Hello from the Dogpatch! This image would exemplify our new motto, assuming love still retains potential for sufficient rising dramatic tension. We’re pretty sure it does. Not that we’re battle happy, but it is time for another so-called dogfight. This time, it’s Dogpatcher Wes in the hot seat, with his novel-in-process Sunshine Superman getting scrutinized as he writes into the homestretch. Here’s an excerpt from this darkly hilarious story:

Shoes are not allowed inside the yurt. Gerda can see her mother’s white Keds set neatly beside the door. Next to them she sees Chad’s big black motorcycle boots leaning against each other like two drunks. There also appear to be at least two other pairs of men’s shoes that Gerda doesn’t recognize. She and her father stand outside the door a moment, listening. But they don’t hear any sounds coming from inside. Her father says, ‘Sweetie, why don’t you wait over there for a moment?’ pointing off toward the sunny side of the clearing.

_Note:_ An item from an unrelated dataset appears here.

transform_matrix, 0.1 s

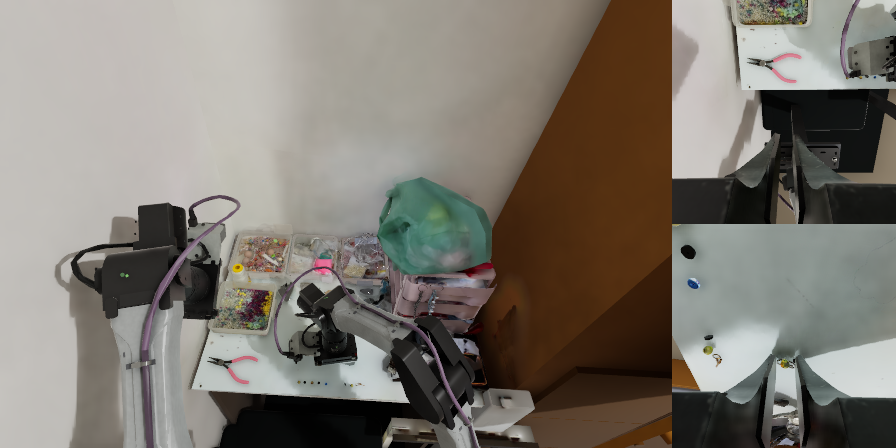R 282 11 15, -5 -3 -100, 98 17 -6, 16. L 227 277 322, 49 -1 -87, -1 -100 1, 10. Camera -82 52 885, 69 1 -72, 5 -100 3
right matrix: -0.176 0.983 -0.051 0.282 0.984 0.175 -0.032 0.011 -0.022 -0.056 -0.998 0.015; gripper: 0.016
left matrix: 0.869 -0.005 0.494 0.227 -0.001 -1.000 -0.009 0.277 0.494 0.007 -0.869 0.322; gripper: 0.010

Gerda is caught between the twin, dueling notions of wanting to see what is about to happen and not wanting to cause her father any more grief and humiliation, but she does as he asks. From the other side of the clearing she watches while her father knocks on the door, then she watches as he seems to prepare himself for whatever it is he is about to see inside the yurt. His hands drop to his sides, and his knees bend slightly like he is preparing to take a punch.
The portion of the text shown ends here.